Deficient Urinary and Bowel Care Services for Two Residents
Penalty
Summary
The facility failed to provide appropriate urinary and bowel care services for two residents. For one resident, who was admitted with a history of resistance to multiple antimicrobial drugs, urinary tract infection (UTI), acute kidney failure, and difficulty walking, the care plan indicated the resident was continent of bowel and bladder with a goal to keep the resident dry, clean, and comfortable. However, the Minimum Data Set (MDS) assessment reflected frequent incontinence and did not offer a bowel and bladder program. The resident reported awareness of the need to urinate and have bowel movements, rarely soiled herself, and expressed embarrassment after an incident of incontinence, stating that scheduled reminders and assistance would be helpful. Staff interviews confirmed that the care plan and MDS were inconsistent and that the resident should have been started on a bowel and bladder program to prevent UTIs and skin breakdown, as outlined in facility policy.

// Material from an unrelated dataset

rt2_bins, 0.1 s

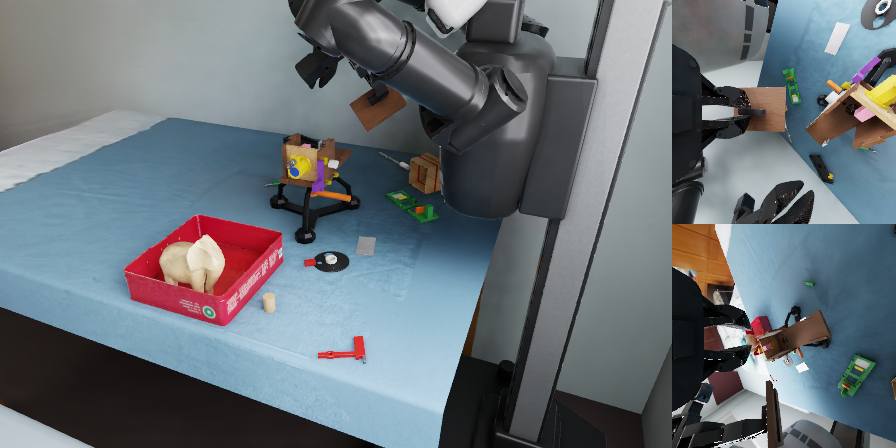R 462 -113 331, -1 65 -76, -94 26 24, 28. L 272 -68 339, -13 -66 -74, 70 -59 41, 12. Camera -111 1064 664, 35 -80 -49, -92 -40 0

For the second resident, who was admitted with diagnoses including a displaced avulsion fracture, difficulty walking, muscle weakness, and obstructive and reflux uropathy, the care plan required that the indwelling catheter bag and tubing be positioned below the level of the bladder. During observation, the resident's catheter tubing was found to have a large dependent loop containing yellow liquid with sediment, which had backflowed to the urine drainage port. A registered nurse confirmed that the tubing was improperly looped and that urine was not draining correctly, which could lead to infection. The DON stated that catheter tubing should always remain straight to prevent UTIs, especially for residents with a history of obstruction. Facility policies reviewed indicated the importance of providing appropriate treatment and services to minimize UTIs, restore bowel and bladder function, and prevent skin breakdown. The policies also specified that catheter collection bags should be kept below the level of the bladder to prevent backflow. The observed failures in care for both residents were inconsistent with these policies and resulted in deficiencies in providing necessary urinary and bowel care services.